Implementing WFH can offer significant benefits. However, the results aren’t automatic. Like any process, WFH needs to be clearly defined, so that the company and its employees fully understand the parameters and expectations.

  • KPIs – Senior, middle and line management teams should set clear daily KPIs and expectations for employees. This helps to take the guesswork out of whether the WFH programme is working, by providing a guide for everyone to work to, and a background against which performance can be compared.
  • Briefings – Some staff naturally take a mature attitude and work well on their own, while others have problems with self-discipline. But, constantly bombarding staff with emails and status requests can be counterproductive and ends up being frustrating for everyone involved. That’s why regular briefings for teams or individuals – conducted via Zoom, GoToMeeting, Microsoft Teams, WebEx, or whatever ICT you choose to use – are a good idea. 

    A short morning session before the day gets underway, followed by quick catch-up calls at mid-day can help keep everything on track. And they don’t always have to be formal. Managers can add a more personal touch, and reduce stress levels, by scheduling sessions during coffee breaks or lunch hours. A wrap-up at the end of the day to benchmark progress and get everyone ready for tomorrow can also be useful.
  • Security – Technology underpins the entire WFH concept, but it can also be a double-edged sword in terms of security. Companies must keep a careful eye on cybersecurity and set clear guidelines for how employees handle corporate data when working from home.

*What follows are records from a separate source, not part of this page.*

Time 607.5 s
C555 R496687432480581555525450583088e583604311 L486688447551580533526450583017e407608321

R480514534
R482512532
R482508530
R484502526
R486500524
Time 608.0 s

  • Location – Having a dedicated desk and a workspace that keeps family disturbances, like pets or kids at arm’s length, can be a huge help. Making the rest of the household aware that someone is working can also reduce the likelihood of irritations, such as noisy vacuum cleaners or loud TVs which can interrupt video-conferences.
  • Self-discipline – Employees should plan out their daily schedules or timetables, so they always know what they need to do and when it has to be done.

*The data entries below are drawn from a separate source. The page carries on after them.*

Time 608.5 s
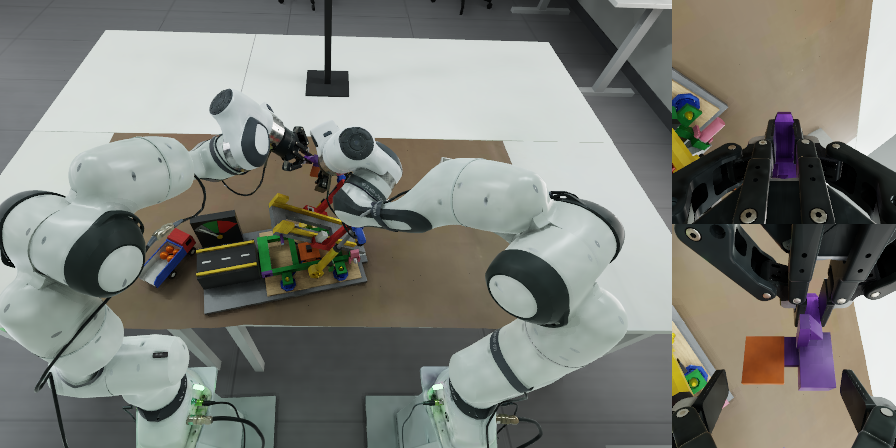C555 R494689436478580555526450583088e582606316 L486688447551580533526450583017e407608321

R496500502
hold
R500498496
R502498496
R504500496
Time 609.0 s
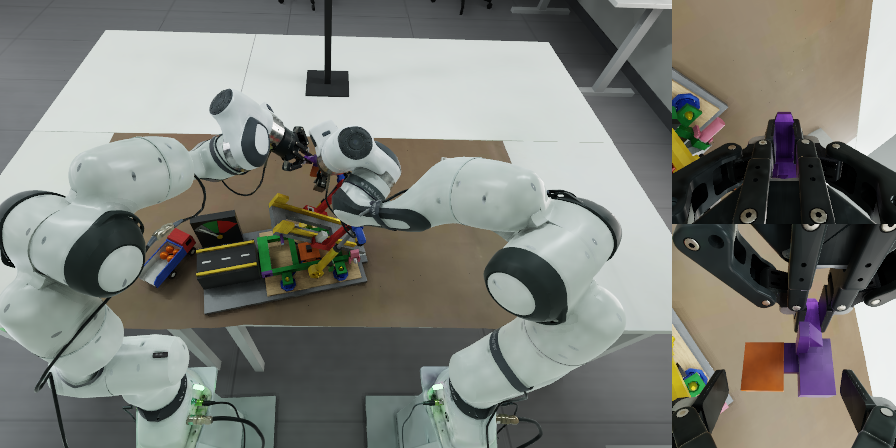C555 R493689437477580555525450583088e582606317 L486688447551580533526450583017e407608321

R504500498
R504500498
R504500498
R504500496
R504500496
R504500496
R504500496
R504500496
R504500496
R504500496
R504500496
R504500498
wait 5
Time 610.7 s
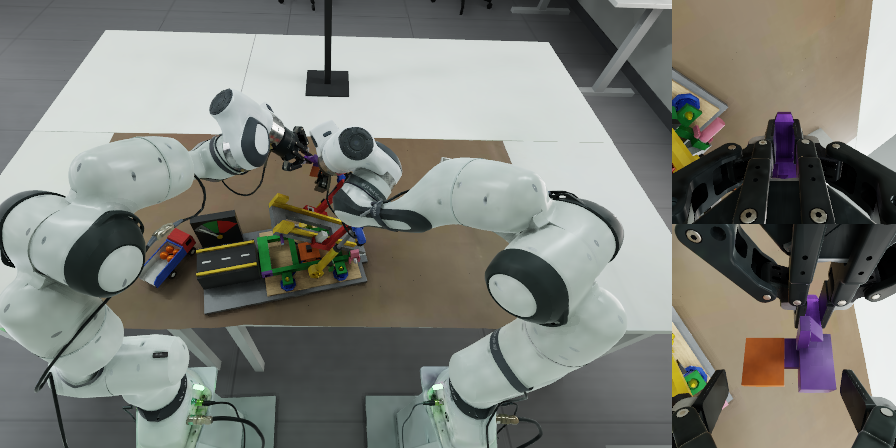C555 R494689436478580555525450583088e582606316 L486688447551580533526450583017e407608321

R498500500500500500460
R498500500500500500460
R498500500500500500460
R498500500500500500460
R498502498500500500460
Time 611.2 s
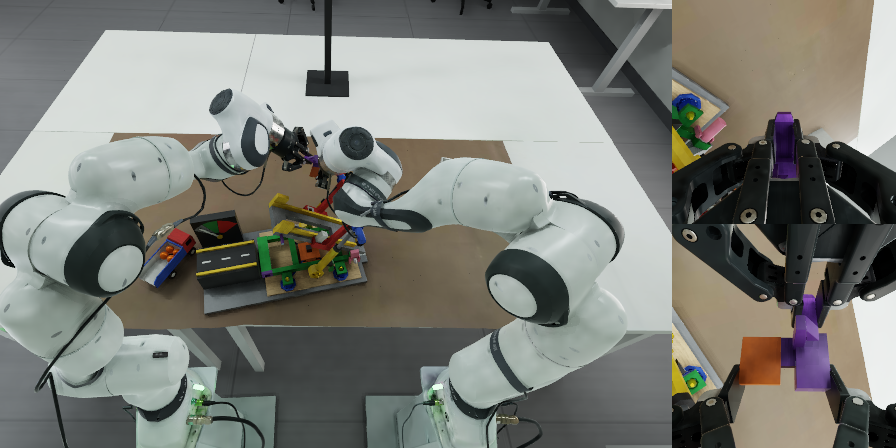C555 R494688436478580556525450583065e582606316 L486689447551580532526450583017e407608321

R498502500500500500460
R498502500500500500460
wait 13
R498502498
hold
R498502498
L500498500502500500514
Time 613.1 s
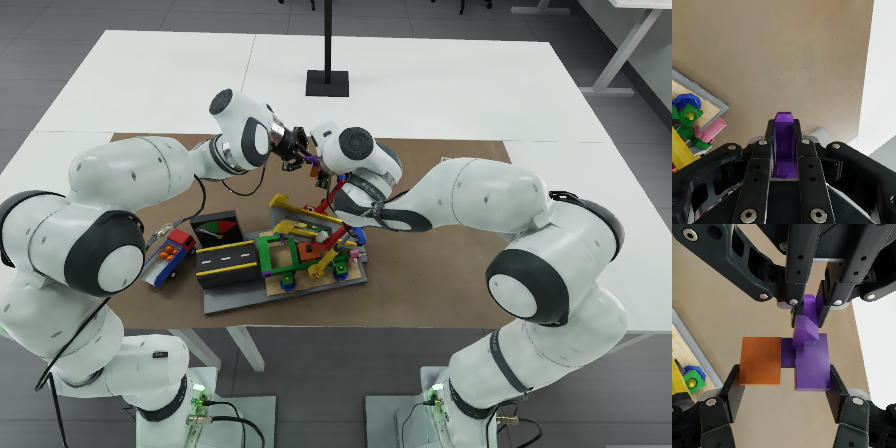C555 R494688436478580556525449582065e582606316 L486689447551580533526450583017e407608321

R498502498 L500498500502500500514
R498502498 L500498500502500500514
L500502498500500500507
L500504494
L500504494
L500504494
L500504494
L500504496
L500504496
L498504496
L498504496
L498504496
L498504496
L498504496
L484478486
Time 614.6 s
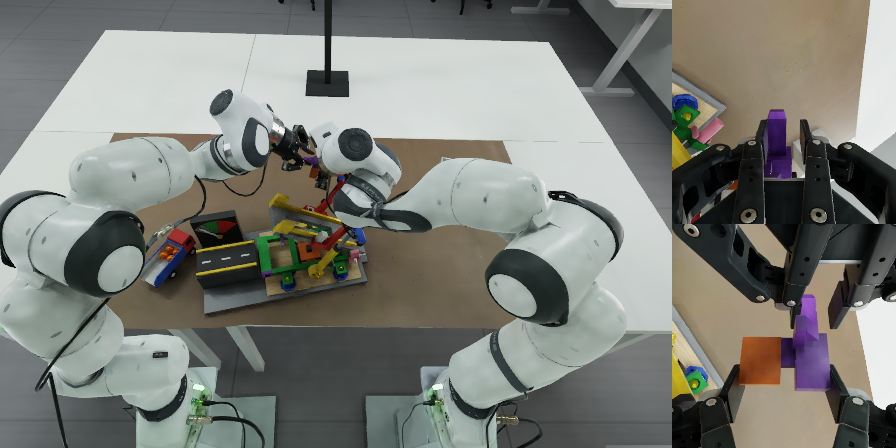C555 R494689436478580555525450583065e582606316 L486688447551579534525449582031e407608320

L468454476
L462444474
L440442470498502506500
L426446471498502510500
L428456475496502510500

  • Dress for success – People sometimes think that WFH means working in your pajamas. Although that might sound comfortable, getting dressed inappropriate, slightly more business-oriented clothing is a useful tactic to re-focus attention away from domestic concerns and onto professional matters. A well-groomed appearance is essential for video-conferences.
  • Take a break – One or two short breaks in the morning and afternoon, to grab a cup of coffee or do some stretching exercises – can make a tremendous difference. When work resumes, people feel recharged and ready to go.